Brasil: um país com racismo, mas sem racistas, por Zuenir Ventura
Zuenir Ventura, O Globo, 26/1/2013
Episódios como o das babás discriminadas em clubes sociais e o da
criança negra que foi destratada e quase expulsa de uma concessionária
da BMW no Rio demonstram que o racismo, apesar de resolvido legalmente,
já que é crime, ainda constitui um problema no dia a dia das relações
interpessoais, onde às vezes se manifesta explicitamente.
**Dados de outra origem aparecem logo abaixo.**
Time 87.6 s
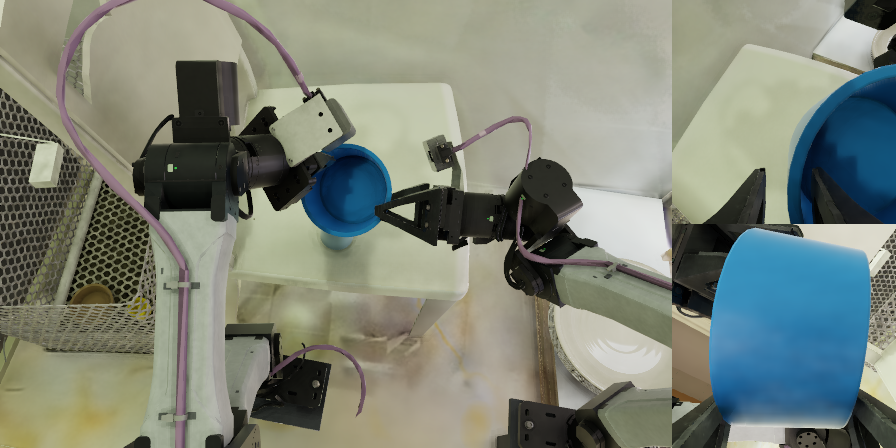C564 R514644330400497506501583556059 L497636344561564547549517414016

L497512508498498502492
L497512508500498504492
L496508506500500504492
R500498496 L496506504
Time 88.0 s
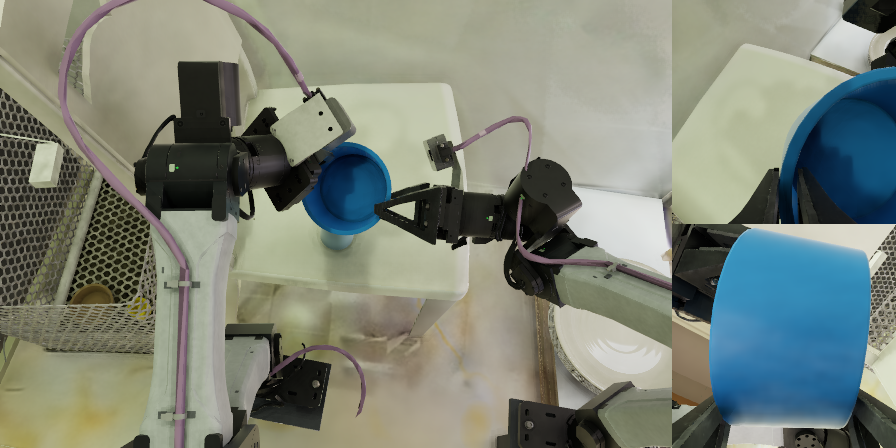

O sociólogo Florestan Fernandes dizia que o brasileiro tem preconceito
de ter preconceito. Em outras palavras, o Brasil seria um país com
racismo, mas sem racistas, como revela uma pesquisa em que 87% das
pessoas entrevistadas afirmaram haver racismo, mas só 4% se confessaram
racistas.
Muitos alegam que se trata de “racismo cordial”, bem diferente do que
existe nos EUA, por exemplo. Seria mesmo cordial ou, ao contrário, é
velado, camuflado, que quando flagrado se disfarça, alegando engano ou
má interpretação?
Na tal loja da Barra, o gerente de vendas viu o menino de 7 anos
assistindo a televisão enquanto os pais adotivos, brancos, escolhiam um
carro. Sem saber que pertenciam à mesma família, não teve dúvida. Na
certa era um moleque de rua que ia pedir dinheiro, incomodar os
clientes.
“Aqui não é o lugar para você, saia”, ordenou. Na nota em que tenta se
justificar, a empresa diz que não foi bem assim, que houve por parte do
casal “um mal-entendido”.
Porém, a mãe Priscilla garante que não, que foi um bem entendido gesto
de racismo: “Se fosse uma criança branca, ele mandaria sair da loja?”
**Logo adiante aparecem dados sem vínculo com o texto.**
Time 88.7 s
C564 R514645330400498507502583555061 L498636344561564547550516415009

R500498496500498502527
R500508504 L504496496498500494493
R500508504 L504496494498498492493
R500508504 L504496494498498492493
No facebook, para onde o casal levou seu protesto e lançou a campanha
“Preconceito racial não é mal-entendido”, a reação foi imediata. Cerca
de 16 mil internautas se manifestaram com mensagens de apoio.
Tomara que a proporção seja essa: que para uma loja que pratica o racismo haja milhares de pessoas contra.
Porém, pior ainda do que essas atitudes explícitas, que pelo menos
despertam repulsa, é a situação social, econômica e cultural da
população não branca no país. Tratadas com naturalidade, as
desigualdades raciais no campo da saúde, da educação e do mercado de
trabalho são tão iníquas que em alguns casos parecem saídas da novela
“Lado a lado”, um retrato fiel e competente da luta contra a
intolerância racial e religiosa após a abolição da escravatura e no
começo da República.
Apenas um exemplo: o risco de morte por doenças infecciosas é hoje 43%
maior entre as crianças negras com menos de um ano de idade do que entre
as brancas. Isso equivale a expulsar da cidadania, senão da vida, toda
uma geração de negros.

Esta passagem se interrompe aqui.